The detailed preparations he and assistant Jody Morris had put together paid off. ‘We gave everything for that game,’ Lampard added. ‘I saw Mauricio Pochettino crying on the pitch a couple of weeks before and I completely got it. I didn’t quite cry. But the moment got to me, I suppose.’

Chelsea are interested in bringing Lampard back to the club as manager should Maurizio Sarri depart and that is sure to add a further layer to Monday’s match against Aston Villa. The two possibilities for Derby as a club also look enormously different. Promotion could prompt a revival, failure will see a much-changed team.

‘If I could compare this game – with so much riding on it – to one during my career, it would be before Roman Abramovich came to Chelsea and we played Liverpool on the last day of the league season,’ Lampard said.

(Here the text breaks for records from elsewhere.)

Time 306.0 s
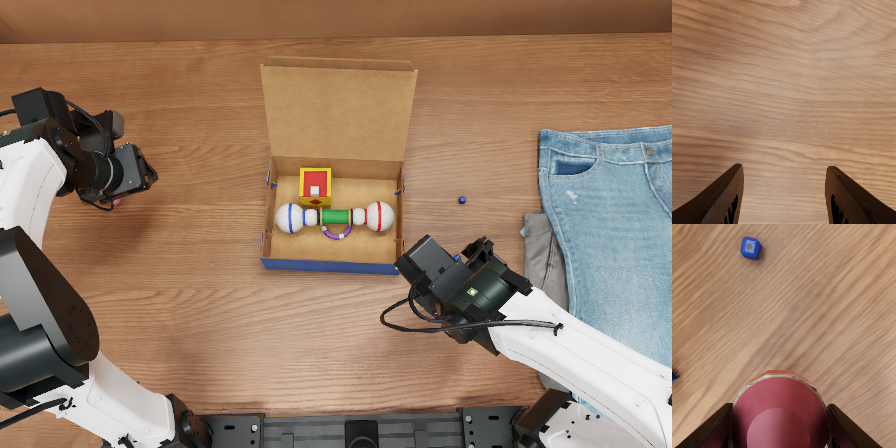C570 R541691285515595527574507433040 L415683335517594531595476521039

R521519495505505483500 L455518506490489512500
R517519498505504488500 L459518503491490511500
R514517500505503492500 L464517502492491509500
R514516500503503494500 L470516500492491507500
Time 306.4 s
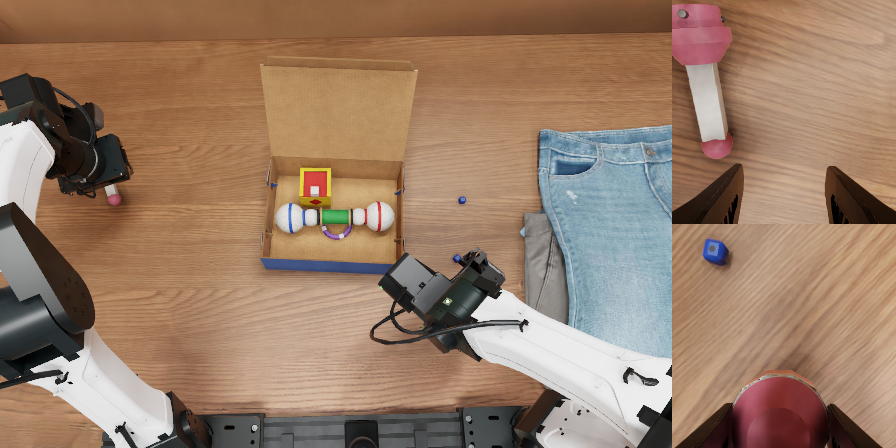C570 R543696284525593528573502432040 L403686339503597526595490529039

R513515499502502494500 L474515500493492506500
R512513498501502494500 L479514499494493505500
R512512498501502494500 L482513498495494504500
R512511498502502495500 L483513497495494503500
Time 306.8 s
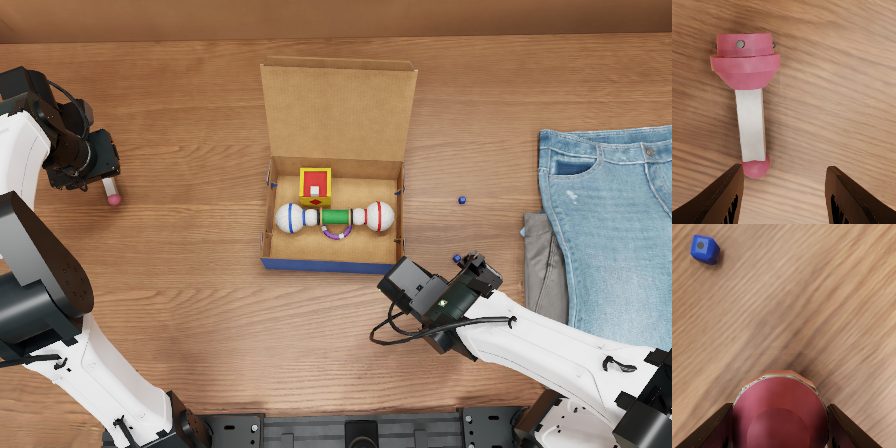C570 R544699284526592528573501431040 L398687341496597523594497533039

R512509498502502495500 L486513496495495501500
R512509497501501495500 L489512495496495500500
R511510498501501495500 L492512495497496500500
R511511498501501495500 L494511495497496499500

‘If we lost that match, the club was going to be in real trouble. If we won it, then things would change. We didn’t quite know how well they would change.’ 

He wants his players to rise to the occasion.

‘Finals can be tough, most of the ones I played in were a blur,’ he said.

‘The magic of Wembley is clear as you drive up to it. It’s the size of the stadium, it’s the sight of so many fans. It’s the way your belly will turn over. That stayed with me many times.

‘What you need is absolute concentration. If you don’t have that, you are in danger of coming away a loser – and no-one wants that feeling. It’s horrible.’